A SiteM routes messages to their proper destination. Similar to SiteOs organization in a Tile (24), a collection of Tiles (24) is called Blocks (20). A Tile (24) can have messages destined to itself (i.e., coming from within the Tile (24) or outside the Tile (24)), called Tile messages and also have incoming messages destined for other Tiles (24) within the same row (called Local messages with respect to Blocks(20)) and same column (called Block messages).
The Gossip protocol is used to repair the problems caused by multicasting; it is a type of communication where a piece of information or gossip in this scenario, is sent from one or more nodes to a set of other nodes in a network. This is useful when a group of clients in the network require the same data at the same time. But there are many problems that occur during multicasting, if there are many nodes present at the recipient end, latency increases; the average time for a receiver to receive a multicast and latency is unwanted in computing processing.
To get this multicast message or gossip across the desired targets in the group, the gossip protocol sends out the gossip periodically to random nodes in the network, once a random node receives the gossip, it is said to be infected due to the gossip. In a manner similar to the way epidemics spread, the random node that receives the gossip does the same thing as the sender, it sends multiple copies of the gossip to random targets. This process continues until the target nodes get the multicast. When that occurs, and with reference to an epidemic, the process turns the “infected nodes” to “uninfected nodes” after sending the gossip out to random nodes.
Applicant's computer architecture can be applied to implement machine learning, artificial intelligence algorithms and FFPGAs. Central to the approach is the mimic of gossip behavior, where each person/entity talks to its neighbor and the message passes to the end through side talks instead of using direct communication.

Claims

1. A reconfigurable computer architecture, including:

a reconfigurable chip;

wherein nodes are interconnected using a virtual interconnection;

wherein each node stores a source address and a destination address;

wherein the nodes communicate with one another using message passing.

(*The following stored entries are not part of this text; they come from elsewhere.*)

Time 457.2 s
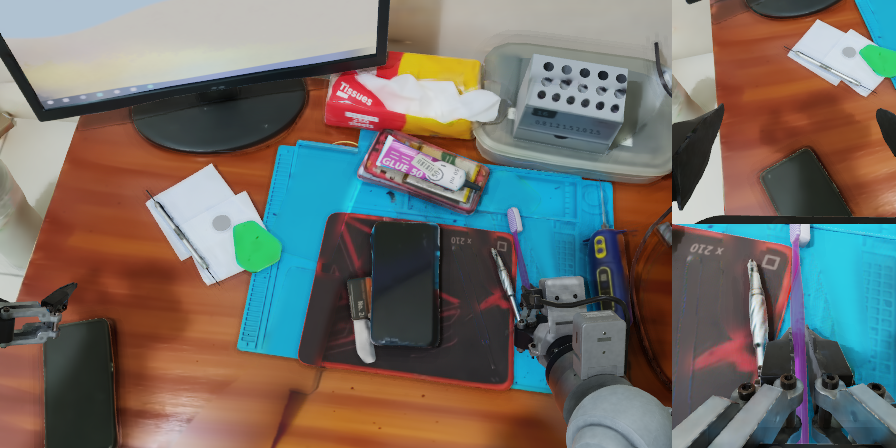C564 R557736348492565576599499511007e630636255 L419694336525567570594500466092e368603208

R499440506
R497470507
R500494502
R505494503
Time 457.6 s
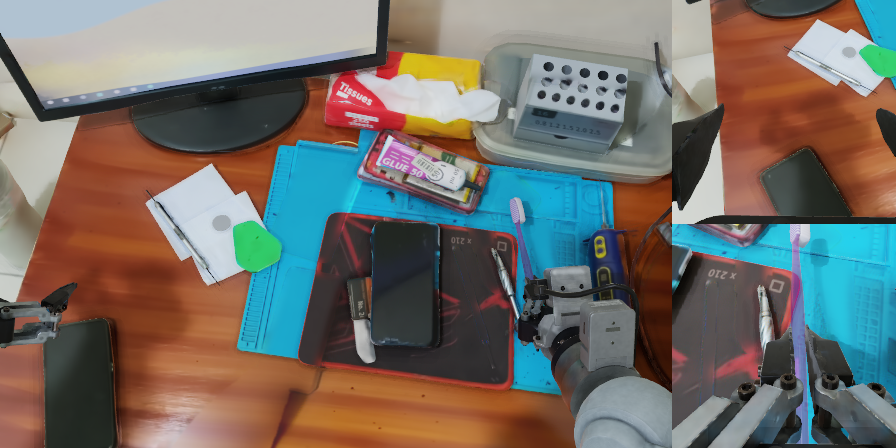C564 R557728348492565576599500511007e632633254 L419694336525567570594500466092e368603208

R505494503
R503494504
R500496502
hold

2. The reconfigurable computer architecture of claim 1, wherein the reconfigurable computer architecture includes a Probabilistic Magneto-Electric Computing framework.

3. The reconfigurable computer architecture of claim 1, wherein the reconfigurable computer architecture includes a Probabilistic Magneto-Electric Computing processor.

4. The reconfigurable computer architecture of claim 1, wherein the reconfigurable computer architecture facilitates segmentation of tasks to distributed parallel units.

5. The reconfigurable computer architecture of claim 1, wherein the reconfigurable computer architecture is reconfigurable at run-time.

6. The reconfigurable computer architecture of claim 1, wherein any computing core can be connected to another at run-time.

7. The reconfigurable computer architecture of claim 1, wherein the node corresponds to a Site.

8. The reconfigurable computer architecture of claim 1, wherein message passing corresponds to a gossip protocol, wherein messages are sent randomly to receiver nodes, wherein the receiver nodes then send the messages to other receiver nodes until a target node receives the message.